Software Performance Engineering for Foundation Model-Powered Software (FMware)
This addresses performance issues in FMware for software engineers, but it is incremental as it surveys existing challenges without proposing new solutions.
The paper tackles the problem of performance engineering for foundation model-powered software (FMware), highlighting that it is often overlooked and leads to costly post-deployment optimizations, and identifies four key challenges based on literature and in-house development experiences.

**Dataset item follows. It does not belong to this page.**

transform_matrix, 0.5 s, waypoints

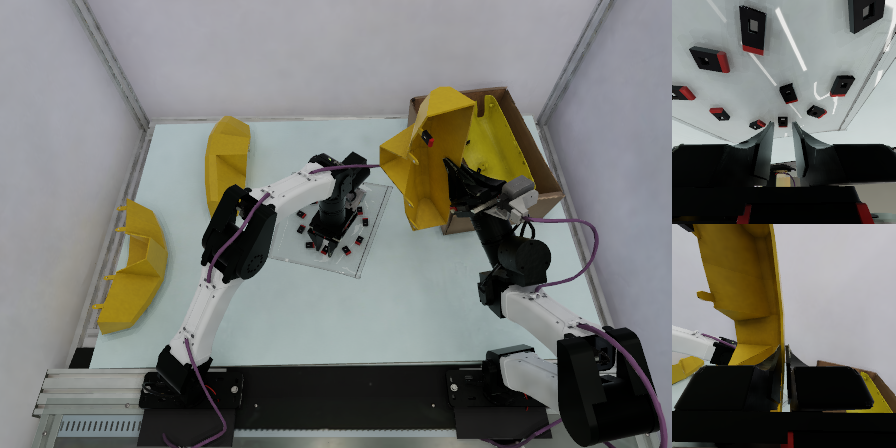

The rise of Foundation Models (FMs) like Large Language Models (LLMs) is revolutionizing software development. Despite the impressive prototypes, transforming FMware into production-ready products demands complex engineering across various domains. A critical but overlooked aspect is performance engineering, which aims at ensuring FMware meets performance goals such as throughput and latency to avoid user dissatisfaction and financial loss. Often, performance considerations are an afterthought, leading to costly optimization efforts post-deployment. FMware's high computational resource demands highlight the need for efficient hardware use. Continuous performance engineering is essential to prevent degradation. This paper highlights the significance of Software Performance Engineering (SPE) in FMware, identifying four key challenges: cognitive architecture design, communication protocols, tuning and optimization, and deployment. These challenges are based on literature surveys and experiences from developing an in-house FMware system. We discuss problems, current practices, and innovative paths for the software engineering community.